Starting point is 00:10:33 So the difference is when you do a tech restack, you're basically re-architecting everything you have. Moving the products of everything you have. So we moved away from SQL server to Redshift, for example. And that took us like 18 months to do that. So by summer 2019, we were pretty much all in AWS. And then we were able to turn off our on-prem infrastructure at that point. And now, you know, we're all in the cloud using the native services there.

Starting point is 00:11:02 So we use things like EMR and Spark clusters and Parquet files and S3 and Redshift, Aurora, Kinesis, you know, MSK, which is the managed Kafka service, Glue, you know, CloudWatch, things like that. So it's, that was a huge change for us. And it took us 18 months to do that. So, you know, it was painful, but it was worth it. And now we're able to support an environment where we've got around 600 terabytes of columnar compressed storage. So that's, you know, 10 to one compression ratio right there. So if you tried to take that 600 terabytes and put it in a row store, you'd end up with like, you know, 6,000 terabytes. So that'd be really hard to manage on-prem, you know, in some kind of SQL Server or Oracle environment.

Starting point is 00:11:47 But in the cloud, I'm not too concerned about managing 600 terabytes. And then plus in the cloud, Amazon is managing a lot of data replication for you. They're doing patching and management stuff for you. So a lot of burden is on them. And that allows my team to focus just on building application logic and serving our customers. And I don't have to worry nearly as much about what's going on in the data center anymore. Alex, it's very, very interesting and very exciting for me to have you here today because you are one of these rare cases of people who have experienced both the on-prem and the cloud solutions. And it sounds so far that you're pretty excited about the cloud. And correct me if I'm wrong, but probably you prefer it and you find a lot of benefit in being deployed on the cloud instead of using an on-prem infrastructure.
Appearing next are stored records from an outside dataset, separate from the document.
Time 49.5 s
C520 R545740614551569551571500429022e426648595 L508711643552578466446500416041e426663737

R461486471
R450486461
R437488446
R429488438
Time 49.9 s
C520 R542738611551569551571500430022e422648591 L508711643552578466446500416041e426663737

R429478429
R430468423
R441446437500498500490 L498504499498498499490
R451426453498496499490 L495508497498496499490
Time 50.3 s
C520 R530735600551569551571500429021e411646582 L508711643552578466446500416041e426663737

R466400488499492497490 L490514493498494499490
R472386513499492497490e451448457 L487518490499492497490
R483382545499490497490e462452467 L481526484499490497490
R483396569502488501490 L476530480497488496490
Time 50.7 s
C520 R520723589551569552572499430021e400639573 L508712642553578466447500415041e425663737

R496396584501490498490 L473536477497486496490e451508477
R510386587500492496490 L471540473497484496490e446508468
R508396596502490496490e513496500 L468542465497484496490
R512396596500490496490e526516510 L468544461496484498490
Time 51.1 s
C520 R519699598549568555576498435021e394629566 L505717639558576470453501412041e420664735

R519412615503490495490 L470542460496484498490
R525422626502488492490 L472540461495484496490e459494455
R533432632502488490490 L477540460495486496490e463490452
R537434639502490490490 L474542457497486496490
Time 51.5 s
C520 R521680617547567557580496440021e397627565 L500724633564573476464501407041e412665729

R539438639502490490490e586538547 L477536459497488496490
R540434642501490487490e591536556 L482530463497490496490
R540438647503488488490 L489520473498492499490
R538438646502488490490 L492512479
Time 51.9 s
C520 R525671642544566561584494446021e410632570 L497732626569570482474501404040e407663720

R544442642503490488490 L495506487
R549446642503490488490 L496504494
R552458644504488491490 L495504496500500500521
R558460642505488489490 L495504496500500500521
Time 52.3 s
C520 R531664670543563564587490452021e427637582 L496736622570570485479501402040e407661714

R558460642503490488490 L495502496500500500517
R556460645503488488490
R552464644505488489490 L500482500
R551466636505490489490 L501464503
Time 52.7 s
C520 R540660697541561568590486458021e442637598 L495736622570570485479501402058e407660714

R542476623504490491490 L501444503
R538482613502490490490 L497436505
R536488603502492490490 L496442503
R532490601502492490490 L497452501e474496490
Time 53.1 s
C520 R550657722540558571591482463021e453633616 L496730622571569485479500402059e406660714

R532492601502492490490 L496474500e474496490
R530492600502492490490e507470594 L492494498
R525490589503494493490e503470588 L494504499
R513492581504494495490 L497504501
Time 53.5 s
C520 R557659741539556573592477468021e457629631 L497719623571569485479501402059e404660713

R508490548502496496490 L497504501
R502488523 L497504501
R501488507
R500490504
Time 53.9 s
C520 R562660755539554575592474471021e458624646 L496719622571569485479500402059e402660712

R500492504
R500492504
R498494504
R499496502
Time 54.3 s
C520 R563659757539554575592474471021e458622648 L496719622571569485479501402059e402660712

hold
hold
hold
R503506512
Starting point is 00:12:51 Many people say that one of the benefits of having on-prem deployment has to do with security and compliance and the control that you have. What's your opinion about that? Do you think that this is actually something that it's a real concern? Do you think it is addressed right now by the cloud providers? Do you think that there's still work to be done there? What's your feeling about it? I think the security is fine in the cloud. And at Intuit, we have a central security team. We have a data handling team and they help the various PD teams set up their account in a certain way. They have Intuitized AMIs. So when you're restacking your

Starting point is 00:13:27 AMIs, they come bundled with all of the security that they want. And we have all the KMS keys and things like that. That's locking down S3 buckets and encrypting data at rest the way we want. So I don't see a problem with that. But at the same time, we have a central team of very smart people that have looked into the details of all this, and they've carefully architected things to a corporate standard, and we follow that standard. So, you know, to me, everything works awesome in the cloud, and I would never want to go back to the on-prem way of doing things. That's great. Is there any kind of advantage that you still think that on-prem has compared to cloud? If you're small, maybe. I really don't think so. I mean, honestly, I think that the age or the time

Starting point is 00:14:18 of the on-prem data center is quickly evaporating and going away. I don't think if you're a new company and you're thinking about building infrastructure, to me, it makes no sense to do it on-prem, just build your stuff in the cloud from the get-go. Maybe there are certain industries or certain weird use cases that I haven't heard of that you really need some kind of on-prem supercomputer, or maybe you're like a weather modeling place or something and you need some crazy supercomputer. But I mean, these days there's so much variety and option in the cloud to do huge machine learning, huge modeling of data and handling of many, many petabytes of data, very straightforward. So I just don't see any advantage really to on-prem anymore.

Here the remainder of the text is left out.